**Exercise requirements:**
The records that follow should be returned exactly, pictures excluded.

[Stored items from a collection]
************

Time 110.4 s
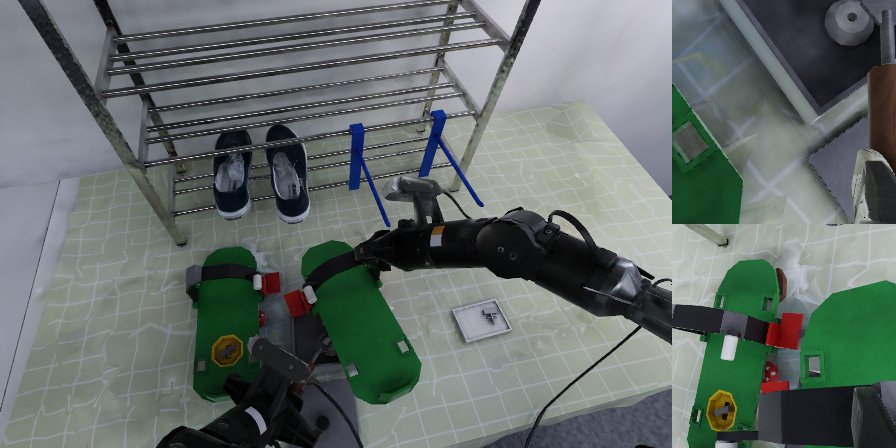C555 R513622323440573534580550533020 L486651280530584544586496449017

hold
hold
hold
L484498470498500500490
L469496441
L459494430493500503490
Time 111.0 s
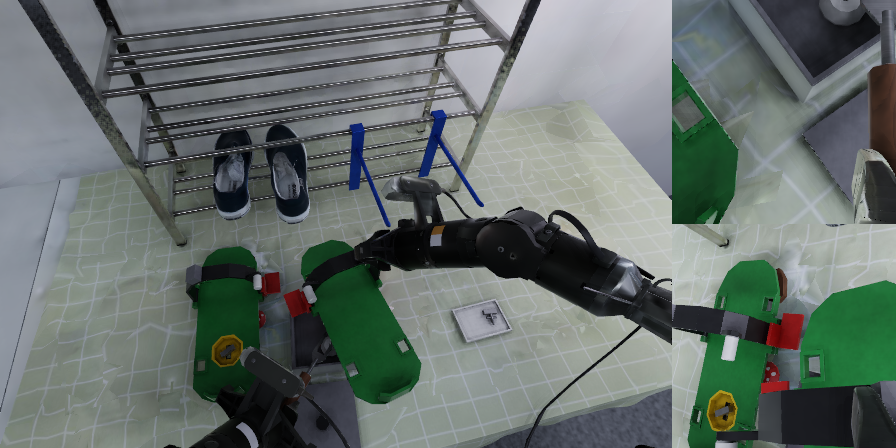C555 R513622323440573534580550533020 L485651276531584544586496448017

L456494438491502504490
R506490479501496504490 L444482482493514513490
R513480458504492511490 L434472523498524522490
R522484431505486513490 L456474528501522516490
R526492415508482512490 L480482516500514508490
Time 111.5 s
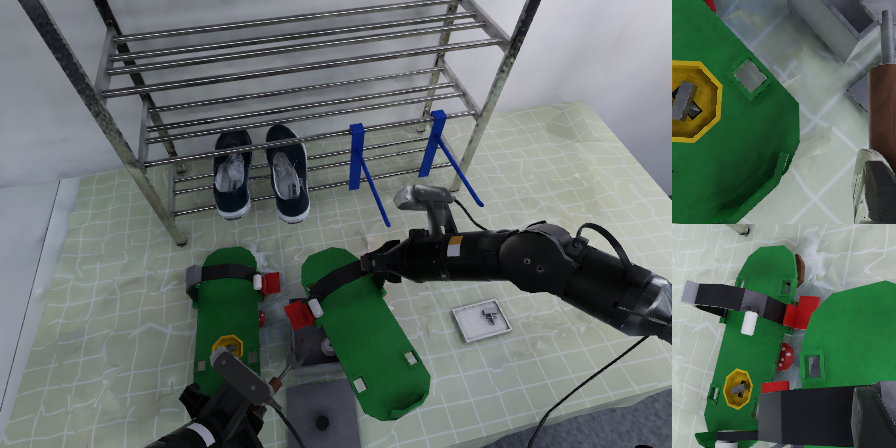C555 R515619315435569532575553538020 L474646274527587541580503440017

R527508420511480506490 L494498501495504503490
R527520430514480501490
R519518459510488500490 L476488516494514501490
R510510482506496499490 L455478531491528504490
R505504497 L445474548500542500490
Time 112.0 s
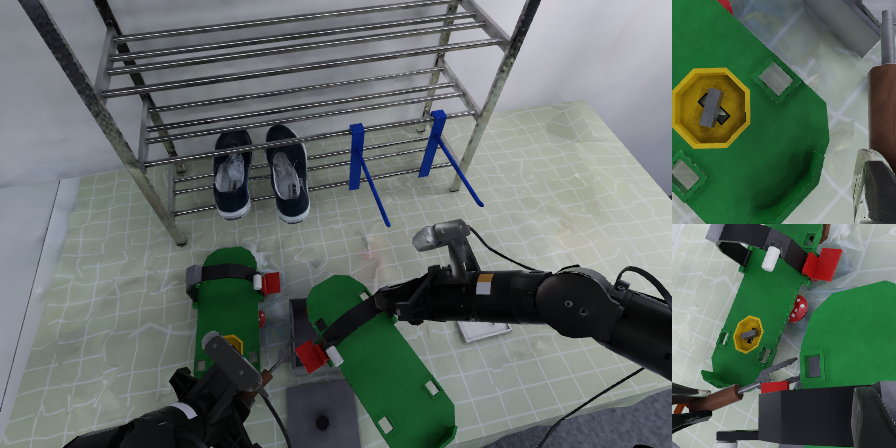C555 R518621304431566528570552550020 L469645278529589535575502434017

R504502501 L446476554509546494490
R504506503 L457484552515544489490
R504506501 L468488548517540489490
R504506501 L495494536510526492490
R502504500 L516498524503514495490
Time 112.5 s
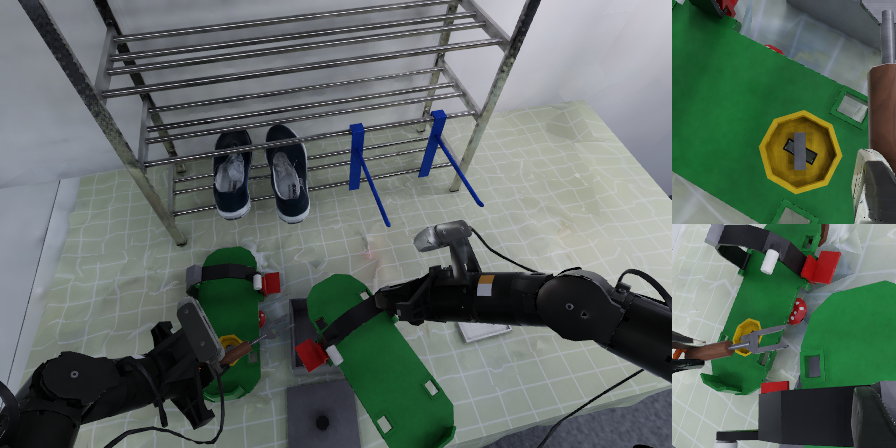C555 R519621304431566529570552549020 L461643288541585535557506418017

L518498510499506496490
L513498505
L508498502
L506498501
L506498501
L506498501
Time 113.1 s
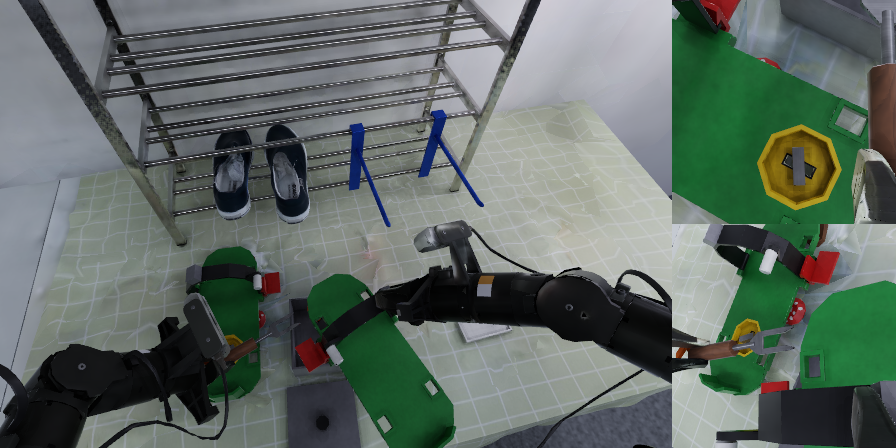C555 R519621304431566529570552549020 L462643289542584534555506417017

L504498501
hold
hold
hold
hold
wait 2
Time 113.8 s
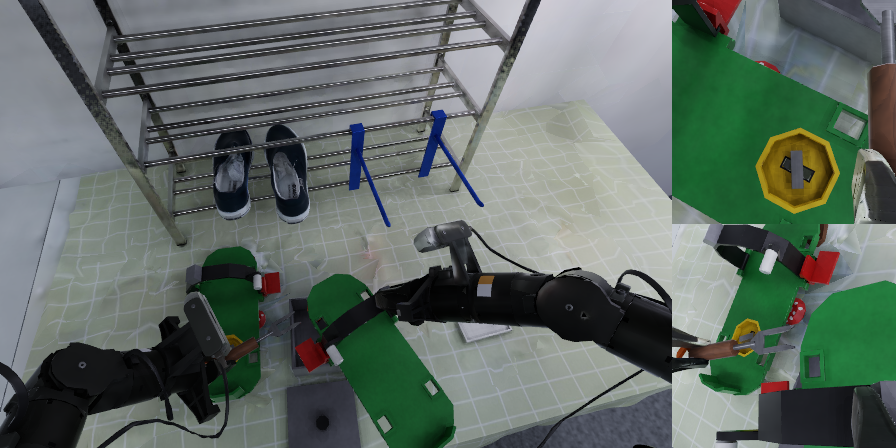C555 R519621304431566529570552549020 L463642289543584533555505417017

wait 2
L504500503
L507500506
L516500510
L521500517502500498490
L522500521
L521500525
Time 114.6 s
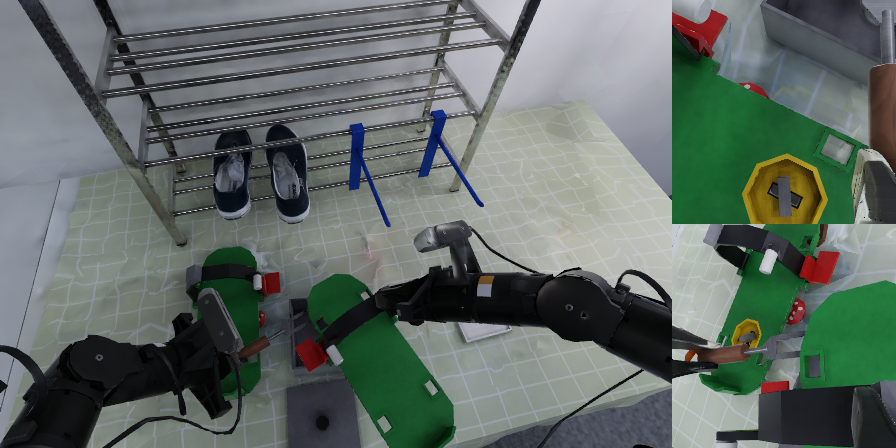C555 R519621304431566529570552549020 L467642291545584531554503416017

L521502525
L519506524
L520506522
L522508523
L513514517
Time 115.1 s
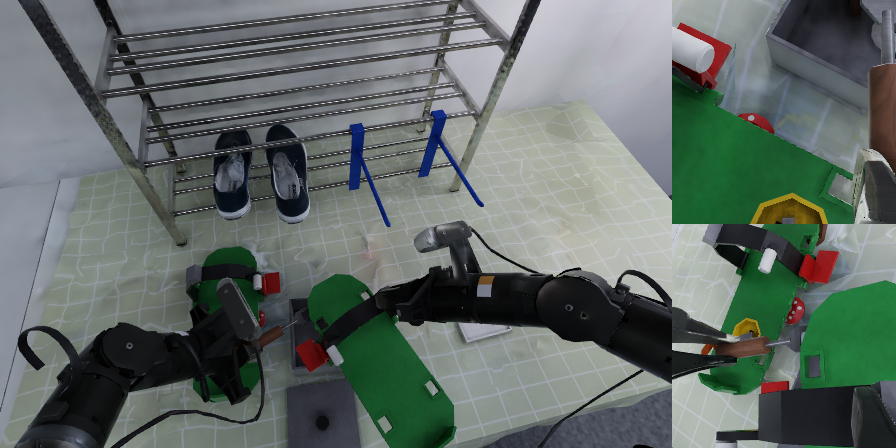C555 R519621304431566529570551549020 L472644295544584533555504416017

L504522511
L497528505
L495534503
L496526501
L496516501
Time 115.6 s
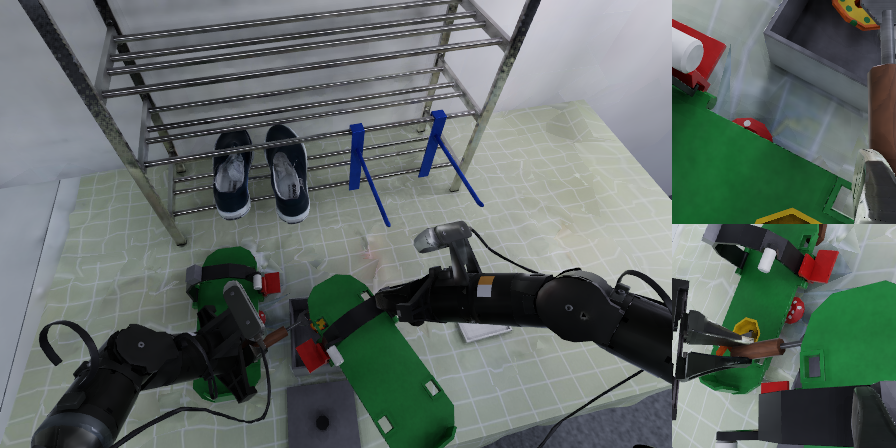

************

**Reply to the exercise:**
Time 110.4 s
C555 R513622323440573534580550533020 L486651280530584544586496449017

hold
hold
hold
L484498470498500500490
L469496441
L459494430493500503490
Time 111.0 s
C555 R513622323440573534580550533020 L485651276531584544586496448017

L456494438491502504490
R506490479501496504490 L444482482493514513490
R513480458504492511490 L434472523498524522490
R522484431505486513490 L456474528501522516490
R526492415508482512490 L480482516500514508490
Time 111.5 s
C555 R515619315435569532575553538020 L474646274527587541580503440017

R527508420511480506490 L494498501495504503490
R527520430514480501490
R519518459510488500490 L476488516494514501490
R510510482506496499490 L455478531491528504490
R505504497 L445474548500542500490
Time 112.0 s
C555 R518621304431566528570552550020 L469645278529589535575502434017

R504502501 L446476554509546494490
R504506503 L457484552515544489490
R504506501 L468488548517540489490
R504506501 L495494536510526492490
R502504500 L516498524503514495490
Time 112.5 s
C555 R519621304431566529570552549020 L461643288541585535557506418017

L518498510499506496490
L513498505
L508498502
L506498501
L506498501
L506498501
Time 113.1 s
C555 R519621304431566529570552549020 L462643289542584534555506417017

L504498501
hold
hold
hold
hold
wait 2
Time 113.8 s
C555 R519621304431566529570552549020 L463642289543584533555505417017

wait 2
L504500503
L507500506
L516500510
L521500517502500498490
L522500521
L521500525
Time 114.6 s
C555 R519621304431566529570552549020 L467642291545584531554503416017

L521502525
L519506524
L520506522
L522508523
L513514517
Time 115.1 s
C555 R519621304431566529570551549020 L472644295544584533555504416017

L504522511
L497528505
L495534503
L496526501
L496516501
Time 115.6 s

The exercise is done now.